Stop the bots: Senate to probe fake news' role in 2016 election

Did "social media manipulation" of voters affect outcome?

A Senate inquiry is extending its probe into the 2016 Federal Election to consider whether bots targeted Australian voters online in the build-up, and if so where the “social media manipulation” may have come from.

The Joint Standing Committee on Electoral Matters will also consider ways to address “the spread of deliberately false news online during elections” and what can be done to improve the media literacy of voters.

“This examination is in response to the increasing threat of interference in Australian elections made possible by advances in technology and increased use of social media platforms,” committee chair Senator Linda Reynolds said in a statement.

She added that “threats today come in many forms, not just over our physical borders”.

The Joint Standing Committee’s fake news focus is part of a wider inquiry into the 2016 election, which was sparked by a double dissolution and returned the Liberal-National Coalition to power.

The inquiry has already released interim reports into the authorisation of voter communications; foreign donations; and the modernisation of the Australian Electoral Commission, which included the potential application of new technology to voting, scrutiny and counting.

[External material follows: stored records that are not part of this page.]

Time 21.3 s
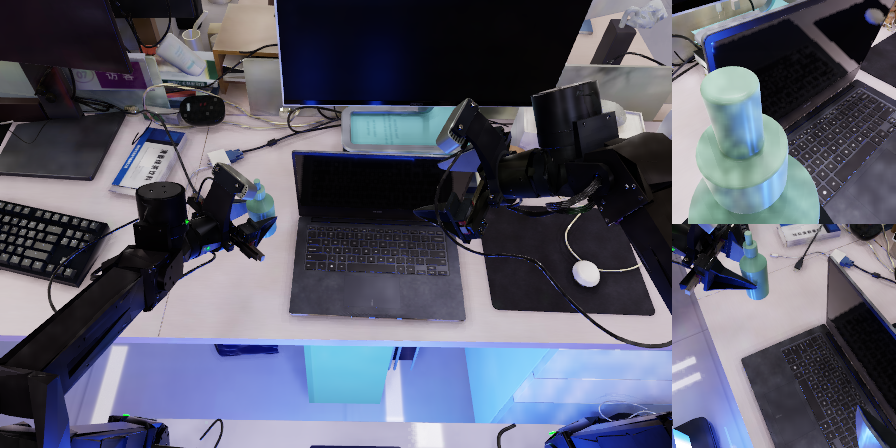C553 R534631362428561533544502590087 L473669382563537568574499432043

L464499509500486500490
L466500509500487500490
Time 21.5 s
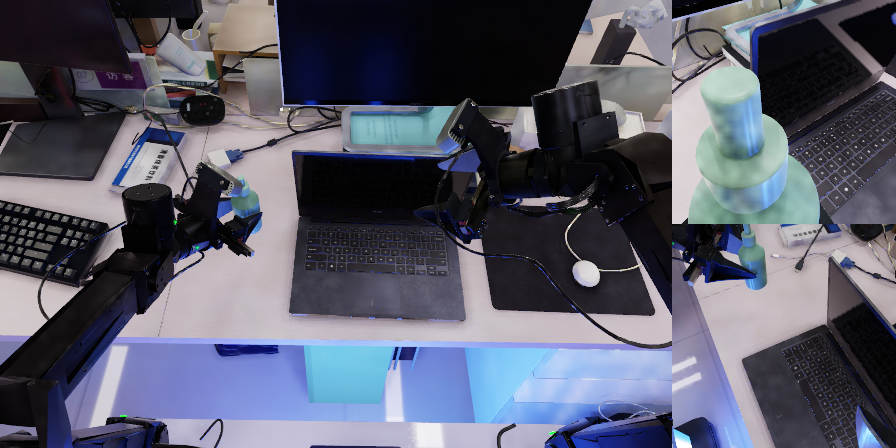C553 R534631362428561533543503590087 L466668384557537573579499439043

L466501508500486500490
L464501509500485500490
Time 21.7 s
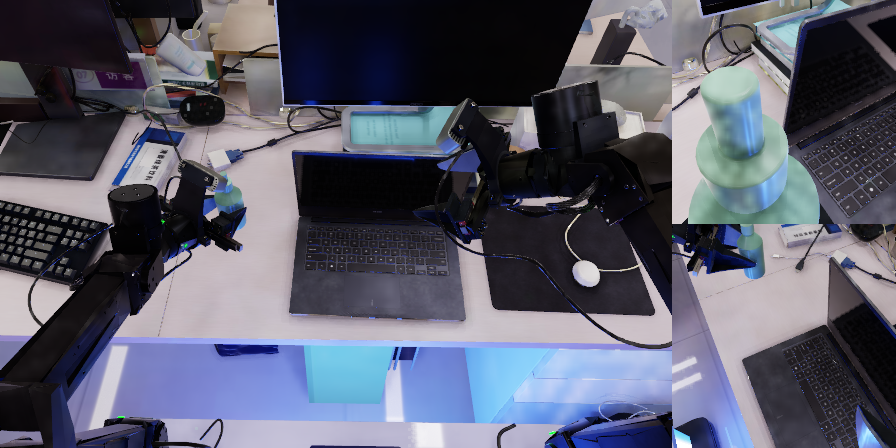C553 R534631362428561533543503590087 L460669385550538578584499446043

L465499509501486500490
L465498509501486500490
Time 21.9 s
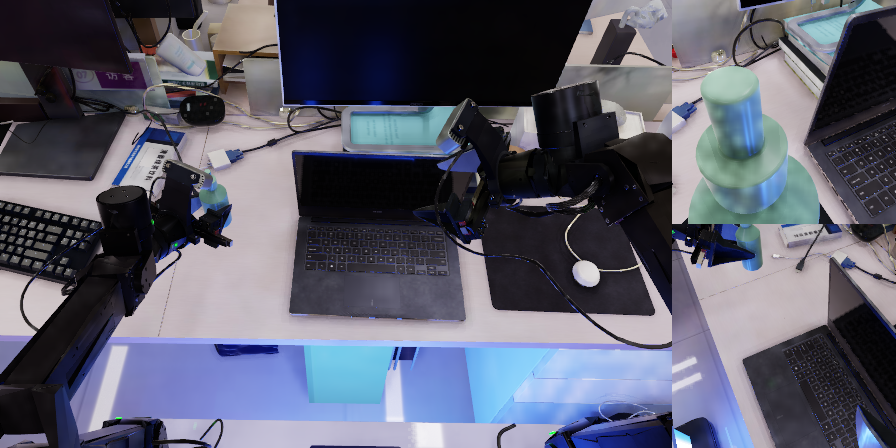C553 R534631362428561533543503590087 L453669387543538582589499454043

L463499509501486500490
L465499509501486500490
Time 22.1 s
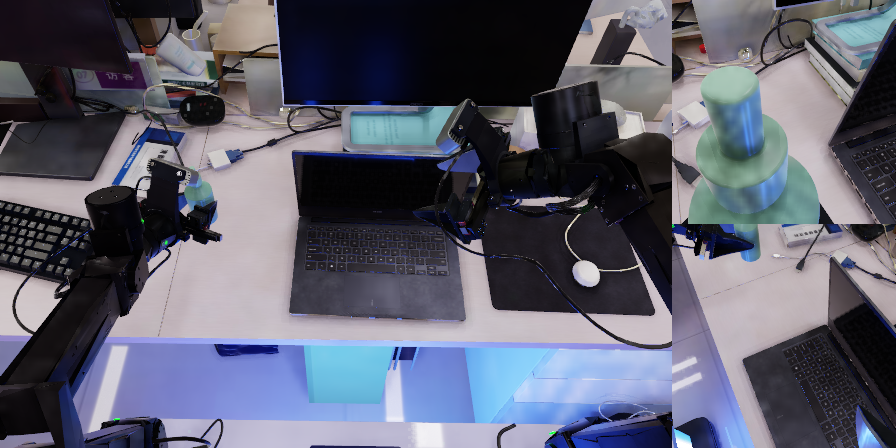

Submissions are being accepted until August 8, and public hearings will be announced shortly.

Info weapons

The inquiry is part of a global response from governments into social media manipulation of voters with so-called ‘fake news’.

Researchers from the University of Oxford found French voters faced a deluge of “ideologically extreme, hyper-partisan or conspiratorial” and deliberately false news stories ahead of the country’s presidential election in 2017, with up to a quarter of political links shared on Twitter in France graded as “computational propaganda”.

French president Emmanuel Macron in January said he plans to introduce legislation to impose stricter transparency requirements around online advertising during election periods, and caps on sponsored ads.

MPs in the UK have also raised concerns about the interference of Russian-backed bots in the build up to the Brexit referendum. Russian linked accounts are also suspected of running adverts related to immigration on Facebook ahead of the referendum.

The UK’s Electoral Commission is currently investigating the activity, and the country’s Prime Minister Theresa May in November directly accused Russia of trying to “weaponise information” online which was “threatening the international order”.

As well as Russian-backed propaganda-pumping bots and ads, attention is also being given to how Facebook and Twitter can be used by domestic political groups.

Earlier this year the suspended chief executive of Cambridge Analytica claimed in a secretly recorded video that his political consultancy's online campaign played a decisive role in U.S. President Donald Trump's 2016 election victory.

Cambridge Analytica has also been linked to the Brexit Leave campaign in a Guardian investigation by Carole Cadwalladr.